Tre settimane esatte alla fine del mercato. Il gong suonerà alle ore 20 di martedì 1 settembre e la Fiorentina ha già conquistato (quasi) tutti con le operazioni fatte in entrata e in uscita. Eppure, la certezza è che il lavoro di Paratici non è ancora terminato e tra acquisti e cessioni avverranno ancora tante trattative da oggi al giorno della chiusura.

Le entrate

Sicuramente Grosso attende altri rinforzi di spessore, come un altro grande esterno d’attacco (a sinistra) e un buon centrocampista, nonché un altro terzino sinistro che possa coesistere con Valdepenas (in attesa del rientro di Parisi).
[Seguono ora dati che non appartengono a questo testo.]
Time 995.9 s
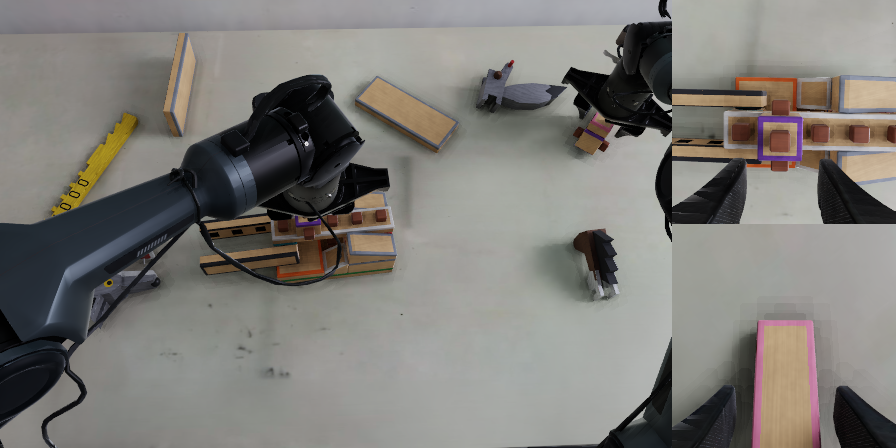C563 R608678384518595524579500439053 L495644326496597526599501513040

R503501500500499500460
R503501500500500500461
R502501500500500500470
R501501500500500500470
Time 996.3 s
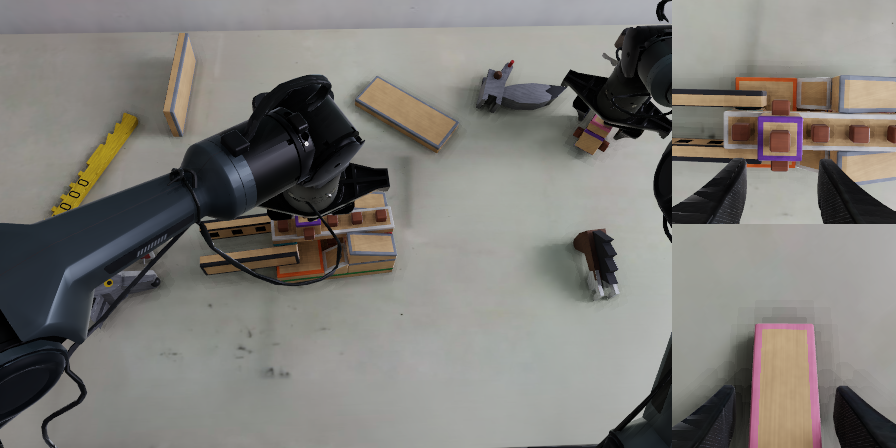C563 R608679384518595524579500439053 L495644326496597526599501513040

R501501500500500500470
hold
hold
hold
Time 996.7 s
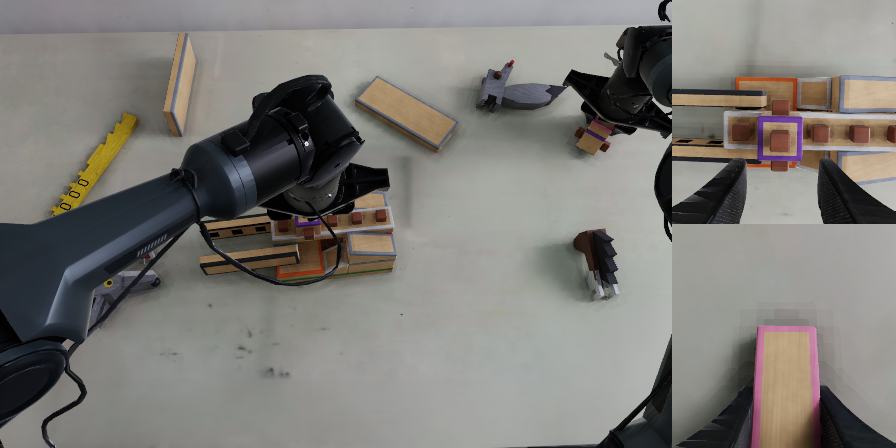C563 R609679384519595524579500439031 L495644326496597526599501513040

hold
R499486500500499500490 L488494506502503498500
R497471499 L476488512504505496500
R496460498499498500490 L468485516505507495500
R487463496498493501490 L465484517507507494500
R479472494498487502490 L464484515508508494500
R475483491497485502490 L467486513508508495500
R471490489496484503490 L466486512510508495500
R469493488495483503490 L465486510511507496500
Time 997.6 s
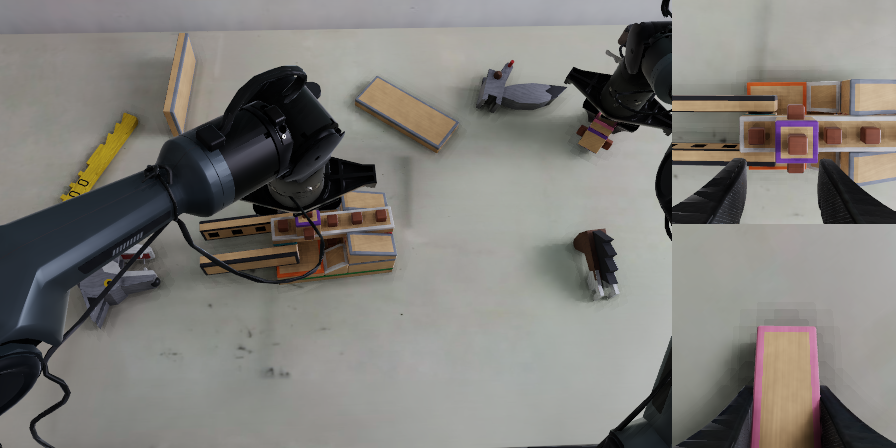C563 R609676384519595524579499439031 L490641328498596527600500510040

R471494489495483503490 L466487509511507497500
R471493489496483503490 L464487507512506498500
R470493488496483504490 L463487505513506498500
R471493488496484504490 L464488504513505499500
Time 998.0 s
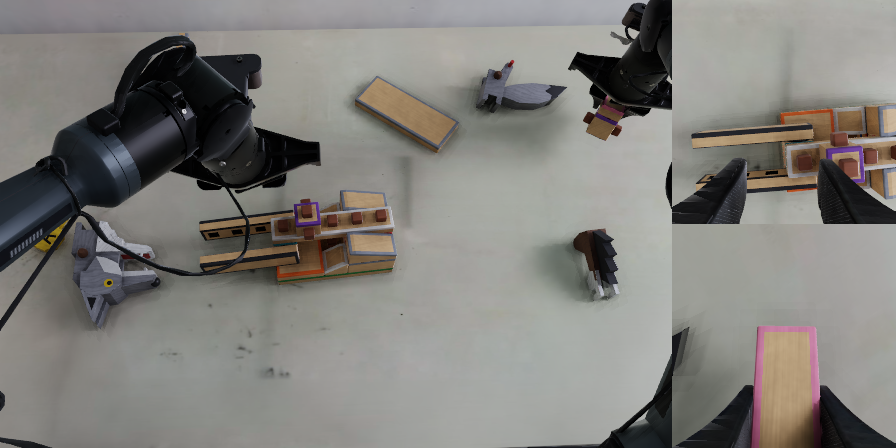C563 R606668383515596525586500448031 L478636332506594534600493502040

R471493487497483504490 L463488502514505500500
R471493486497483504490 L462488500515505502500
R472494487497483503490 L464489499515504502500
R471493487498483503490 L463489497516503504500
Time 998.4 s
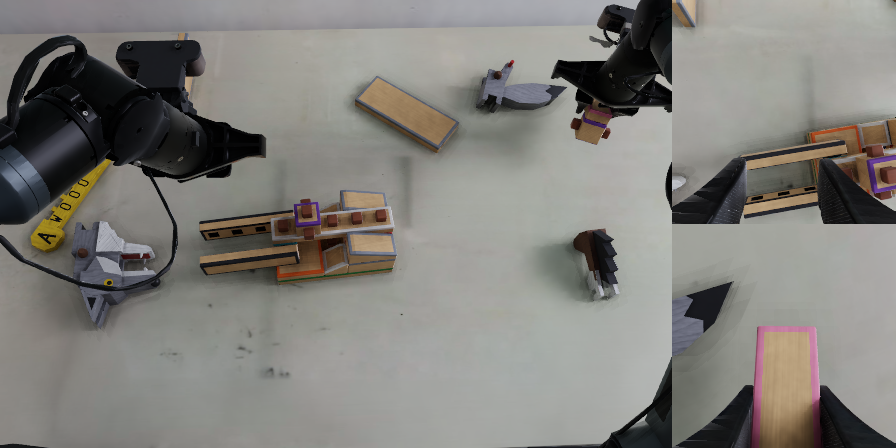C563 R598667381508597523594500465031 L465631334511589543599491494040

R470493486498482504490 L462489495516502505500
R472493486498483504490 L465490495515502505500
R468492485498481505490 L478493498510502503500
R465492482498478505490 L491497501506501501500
A questi si aggiunge un attaccante che verosimilmente sostituirà Piccoli (o Kean se dovesse arriverà una grande offerta), e dovrebbe trattarsi di Pellegrino. Ora come ora l’indiziato maggiore per riempire la seconda voce di cui sopra è Kristian Thorstvedt, che spinge per arrivare a Firenze, mentre sulla prima e sulla terza regna ancora incertezza. Ma qualcosa si smuoverà a stretto giro di posta, soprattutto per completare il tridente offensivo che ad oggi viene chiuso da Gudmundsson nelle vesti del trequartista/laterale offensivo di sinistra.

Le uscite

Anche sul fronte uscite c’è molto da fare. Premesso che la Fiorentina ha già fatto un grande lavoro piazzando tanti esuberi che allargavano enormemente la rosa - da Beltran a Moreno, da Valentini ai vari prodotti del vivaio rientrati dai prestiti -, ancora ne rimangono molti da sistemare e alcuni di questi non hanno grosse offerte alle spalle, vedi i Barak, Nzola o Sottil. Resta il fatto che mancano tre settimane per spostarli tutti, almeno in Italia e nei principali campionati. Poi rimarranno disponibili le finestre che portano in Paesi calcisticamente minori, ma pur sempre una risorsa quando si tratta di sistemare coloro che sono rimasti invenduti.